After he retired from the Marines, he formed his own concert band; they were the first American band to go on a world tour, and they even had their own baseball team. He was a strict perfectionist: everything they played was note perfect and was accorded the same respect, whether it was a classical piece or a pop tune. During World War I, he enlisted in the U.S. Naval Reserve and led their band; by this time, he was a wealthy man, so he donated his naval salary to the Sailors’ and Marines’ Relief Fund.

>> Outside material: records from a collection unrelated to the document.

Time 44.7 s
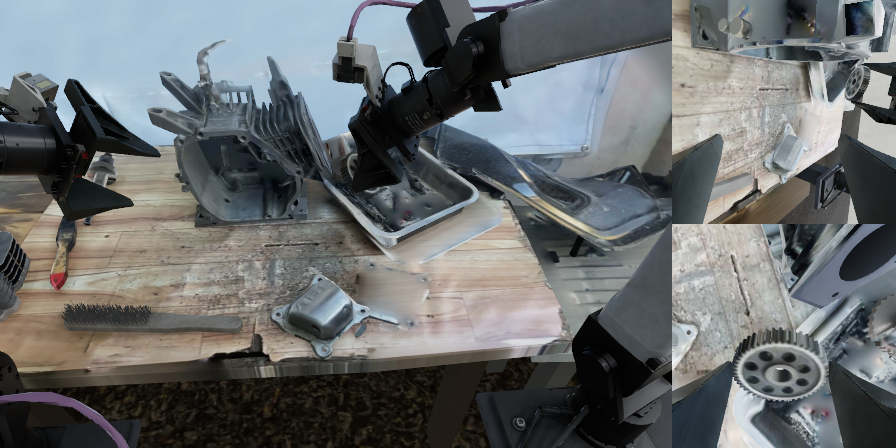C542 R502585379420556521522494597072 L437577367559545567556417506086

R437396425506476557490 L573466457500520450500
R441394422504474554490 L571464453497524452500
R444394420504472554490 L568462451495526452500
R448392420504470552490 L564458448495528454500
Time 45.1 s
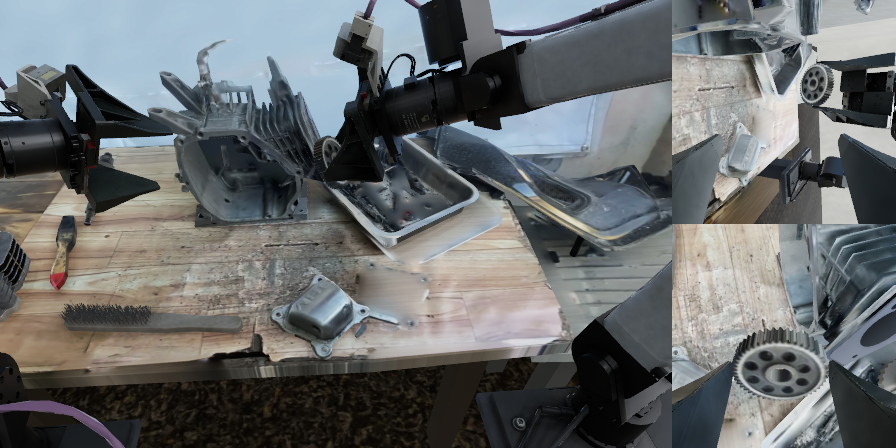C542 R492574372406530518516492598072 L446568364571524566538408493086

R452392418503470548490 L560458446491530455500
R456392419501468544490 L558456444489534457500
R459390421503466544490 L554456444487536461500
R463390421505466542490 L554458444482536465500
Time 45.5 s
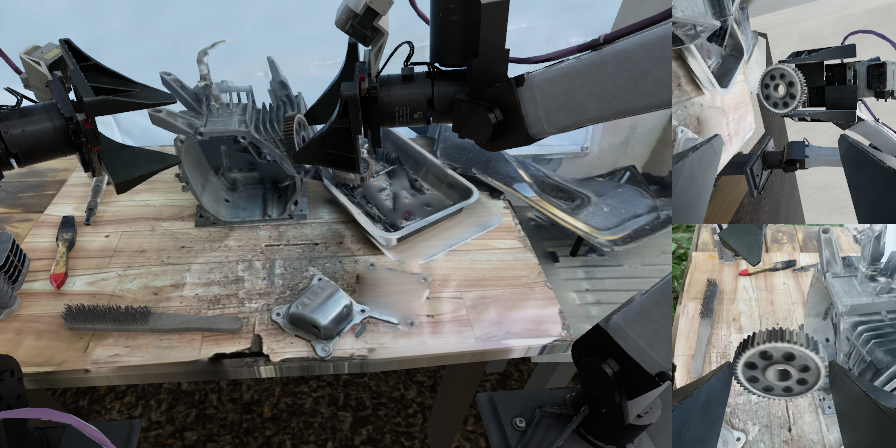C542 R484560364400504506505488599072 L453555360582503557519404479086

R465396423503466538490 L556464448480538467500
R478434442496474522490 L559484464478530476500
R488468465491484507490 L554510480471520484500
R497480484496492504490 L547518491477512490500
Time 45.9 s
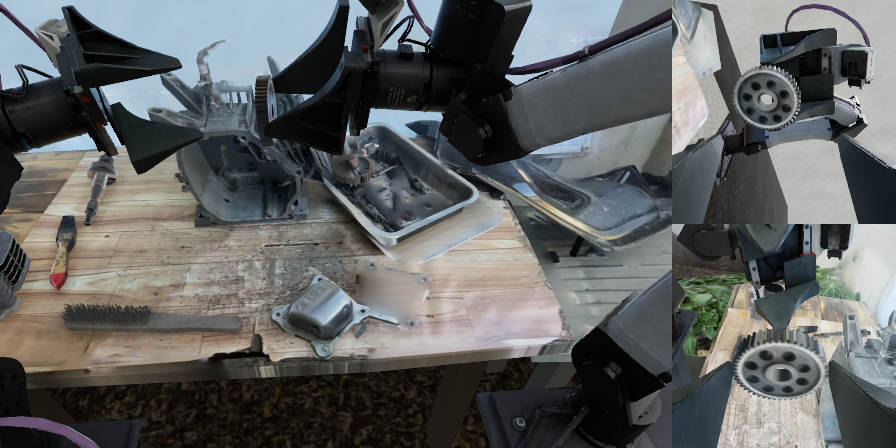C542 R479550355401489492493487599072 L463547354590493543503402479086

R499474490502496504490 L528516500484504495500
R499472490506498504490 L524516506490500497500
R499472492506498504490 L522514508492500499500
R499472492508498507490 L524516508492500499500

He composed many kinds of music, including suites, fantasies, humoresques, and dances; he even composed several university fight songs, operettas, and other vocal pieces. But he is remembered for his marches. On Christmas Day, 1896, he composed one of his best beloved marches, “The Stars and Stripes Forever.” It was named the official march of the United States by an act of Congress. In addition to his skills as a composer and conductor, he was also a fine marksman, and is enshrined in the Trapshooting Hall of Fame. His Hall of Fame biography includes the following quote: “Let me say that just about the sweetest music to me is when I call, ‘pull,’ the old gun barks, and the referee in perfect key announces, ‘dead.’” He wrote several articles about trapshooting; he also wrote a full-length autobiography and three novels.

He was not a fan of the new recording industry and all its technology, and spoke adamantly against it at a Congressional hearing in 1906: “When I was a boy [...] in front of every house in the summer evenings, you would find young people together singing the songs of the day or old songs. Today you hear these infernal machines going night and day. We will not have a vocal cord left. The vocal cord will be eliminated by a process of evolution, as was the tail of man when he came from the ape.”

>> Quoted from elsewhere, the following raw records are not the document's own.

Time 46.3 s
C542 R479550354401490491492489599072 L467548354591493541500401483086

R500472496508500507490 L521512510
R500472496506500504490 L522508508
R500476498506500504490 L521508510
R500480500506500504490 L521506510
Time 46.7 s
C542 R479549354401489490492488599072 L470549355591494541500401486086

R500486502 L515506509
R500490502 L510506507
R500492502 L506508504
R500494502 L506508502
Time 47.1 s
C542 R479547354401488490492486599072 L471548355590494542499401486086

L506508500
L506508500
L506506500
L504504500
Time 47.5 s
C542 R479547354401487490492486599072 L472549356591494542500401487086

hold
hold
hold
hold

He was a hard worker, devoutly religious, and known far and wide for his personal integrity. He often said, “When you hear of Sousa retiring, you will hear of Sousa dead!” and his words were prophetic: he died suddenly of a heart attack following a rehearsal in 1932.

It’s the birthday of the founder of The New Yorker magazine, Harold Ross, born in Aspen, Colorado, in 1892. He was a reporter from the time he was 14. Ross became the editor of The Stars and Stripes, the American forces’ newspaper in France in 1918. In 1925, after several false starts, he launched The New Yorker. Ross was proud of the fact that The New Yorker achieved a paid circulation of 400,000 without actively soliciting subscriptions. He attracted a galaxy of talent to write for him: James Thurber, Ring Lardner, Clifton Fadiman, A.J. Liebling, and Charles Addams as cartoonist. He told E.B. White, “This isn’t a magazine — it’s a Movement!” Ross stayed at the helm of The New Yorker until just before he died at age 56. His motto as an editor: “Editing is the same thing as quarreling with writers. Same thing exactly.”